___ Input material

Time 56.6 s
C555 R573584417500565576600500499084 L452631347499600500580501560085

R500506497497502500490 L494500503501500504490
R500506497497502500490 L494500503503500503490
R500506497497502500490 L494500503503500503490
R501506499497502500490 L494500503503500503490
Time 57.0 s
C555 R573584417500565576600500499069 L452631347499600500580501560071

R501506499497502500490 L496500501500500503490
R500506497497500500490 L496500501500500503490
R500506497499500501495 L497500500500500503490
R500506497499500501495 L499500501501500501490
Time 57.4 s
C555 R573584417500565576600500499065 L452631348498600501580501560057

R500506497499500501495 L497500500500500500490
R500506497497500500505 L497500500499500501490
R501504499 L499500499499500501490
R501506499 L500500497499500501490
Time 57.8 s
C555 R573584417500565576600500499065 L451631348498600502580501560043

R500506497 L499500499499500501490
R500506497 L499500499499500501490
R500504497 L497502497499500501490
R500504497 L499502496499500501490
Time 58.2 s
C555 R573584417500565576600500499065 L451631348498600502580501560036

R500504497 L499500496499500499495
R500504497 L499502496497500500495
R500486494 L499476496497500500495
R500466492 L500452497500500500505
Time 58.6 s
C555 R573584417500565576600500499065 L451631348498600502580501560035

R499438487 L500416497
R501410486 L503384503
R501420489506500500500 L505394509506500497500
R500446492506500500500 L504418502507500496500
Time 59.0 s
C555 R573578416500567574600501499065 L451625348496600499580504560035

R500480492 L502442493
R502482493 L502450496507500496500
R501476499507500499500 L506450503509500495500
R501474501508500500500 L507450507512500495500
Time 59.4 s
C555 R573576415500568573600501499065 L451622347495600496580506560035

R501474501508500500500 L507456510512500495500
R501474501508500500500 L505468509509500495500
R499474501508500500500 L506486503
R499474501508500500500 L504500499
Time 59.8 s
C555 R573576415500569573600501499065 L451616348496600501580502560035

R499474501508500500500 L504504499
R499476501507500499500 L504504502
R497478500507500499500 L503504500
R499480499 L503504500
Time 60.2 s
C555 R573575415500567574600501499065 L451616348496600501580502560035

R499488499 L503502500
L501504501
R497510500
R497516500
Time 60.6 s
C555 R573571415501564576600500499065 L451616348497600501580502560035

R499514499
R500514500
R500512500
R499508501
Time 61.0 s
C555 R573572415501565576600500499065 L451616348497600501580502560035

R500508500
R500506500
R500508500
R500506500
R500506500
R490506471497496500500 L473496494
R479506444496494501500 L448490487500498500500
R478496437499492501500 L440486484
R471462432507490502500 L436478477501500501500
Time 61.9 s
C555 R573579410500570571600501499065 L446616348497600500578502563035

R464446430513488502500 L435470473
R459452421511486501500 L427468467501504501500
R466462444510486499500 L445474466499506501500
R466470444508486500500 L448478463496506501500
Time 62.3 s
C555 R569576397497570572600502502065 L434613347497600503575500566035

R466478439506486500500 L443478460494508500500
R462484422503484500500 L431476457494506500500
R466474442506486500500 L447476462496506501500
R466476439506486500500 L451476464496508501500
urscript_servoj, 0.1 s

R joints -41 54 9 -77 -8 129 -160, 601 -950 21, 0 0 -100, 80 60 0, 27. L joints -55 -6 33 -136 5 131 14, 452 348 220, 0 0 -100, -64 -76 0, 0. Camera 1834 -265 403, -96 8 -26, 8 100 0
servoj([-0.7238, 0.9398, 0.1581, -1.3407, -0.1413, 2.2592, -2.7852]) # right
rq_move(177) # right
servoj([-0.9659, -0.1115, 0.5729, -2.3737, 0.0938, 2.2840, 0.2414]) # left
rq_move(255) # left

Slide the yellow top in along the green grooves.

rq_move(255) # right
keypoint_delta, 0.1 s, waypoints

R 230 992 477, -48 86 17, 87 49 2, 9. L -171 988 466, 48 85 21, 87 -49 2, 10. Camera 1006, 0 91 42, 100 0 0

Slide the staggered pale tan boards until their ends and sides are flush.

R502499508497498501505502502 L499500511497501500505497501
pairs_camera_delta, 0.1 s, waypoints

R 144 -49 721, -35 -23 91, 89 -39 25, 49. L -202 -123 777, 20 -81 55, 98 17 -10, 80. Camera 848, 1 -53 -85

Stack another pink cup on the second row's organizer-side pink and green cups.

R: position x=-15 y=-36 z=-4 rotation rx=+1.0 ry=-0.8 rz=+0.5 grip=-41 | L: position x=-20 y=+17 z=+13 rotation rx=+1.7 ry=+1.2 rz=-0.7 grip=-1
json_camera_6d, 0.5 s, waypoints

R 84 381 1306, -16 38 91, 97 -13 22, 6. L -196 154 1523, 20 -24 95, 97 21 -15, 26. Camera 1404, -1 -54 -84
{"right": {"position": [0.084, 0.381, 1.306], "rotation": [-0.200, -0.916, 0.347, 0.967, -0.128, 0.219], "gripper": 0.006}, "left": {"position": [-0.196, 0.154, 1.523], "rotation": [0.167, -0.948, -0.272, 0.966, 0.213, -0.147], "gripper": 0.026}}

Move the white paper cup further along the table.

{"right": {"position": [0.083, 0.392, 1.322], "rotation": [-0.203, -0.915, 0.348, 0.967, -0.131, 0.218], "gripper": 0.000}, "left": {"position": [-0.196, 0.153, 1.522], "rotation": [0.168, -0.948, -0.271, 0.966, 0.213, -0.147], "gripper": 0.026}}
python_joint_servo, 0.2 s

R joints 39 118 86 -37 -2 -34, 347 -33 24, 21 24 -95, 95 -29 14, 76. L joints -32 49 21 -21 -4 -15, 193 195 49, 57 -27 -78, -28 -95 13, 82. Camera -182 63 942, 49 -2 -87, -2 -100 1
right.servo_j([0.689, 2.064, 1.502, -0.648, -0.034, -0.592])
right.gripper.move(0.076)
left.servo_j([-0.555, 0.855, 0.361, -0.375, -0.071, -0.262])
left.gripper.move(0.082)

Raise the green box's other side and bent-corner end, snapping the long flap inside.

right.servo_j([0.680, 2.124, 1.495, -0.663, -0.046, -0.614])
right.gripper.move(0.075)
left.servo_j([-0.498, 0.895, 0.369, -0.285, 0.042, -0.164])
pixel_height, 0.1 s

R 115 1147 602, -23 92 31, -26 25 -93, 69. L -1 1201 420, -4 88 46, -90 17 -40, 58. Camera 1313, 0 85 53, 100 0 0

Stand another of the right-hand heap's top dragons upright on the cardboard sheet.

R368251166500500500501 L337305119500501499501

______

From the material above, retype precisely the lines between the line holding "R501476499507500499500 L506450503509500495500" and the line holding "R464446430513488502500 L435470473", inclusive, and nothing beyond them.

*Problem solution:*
R501476499507500499500 L506450503509500495500
R501474501508500500500 L507450507512500495500
Time 59.4 s
C555 R573576415500568573600501499065 L451622347495600496580506560035

R501474501508500500500 L507456510512500495500
R501474501508500500500 L505468509509500495500
R499474501508500500500 L506486503
R499474501508500500500 L504500499
Time 59.8 s
C555 R573576415500569573600501499065 L451616348496600501580502560035

R499474501508500500500 L504504499
R499476501507500499500 L504504502
R497478500507500499500 L503504500
R499480499 L503504500
Time 60.2 s
C555 R573575415500567574600501499065 L451616348496600501580502560035

R499488499 L503502500
L501504501
R497510500
R497516500
Time 60.6 s
C555 R573571415501564576600500499065 L451616348497600501580502560035

R499514499
R500514500
R500512500
R499508501
Time 61.0 s
C555 R573572415501565576600500499065 L451616348497600501580502560035

R500508500
R500506500
R500508500
R500506500
R500506500
R490506471497496500500 L473496494
R479506444496494501500 L448490487500498500500
R478496437499492501500 L440486484
R471462432507490502500 L436478477501500501500
Time 61.9 s
C555 R573579410500570571600501499065 L446616348497600500578502563035

R464446430513488502500 L435470473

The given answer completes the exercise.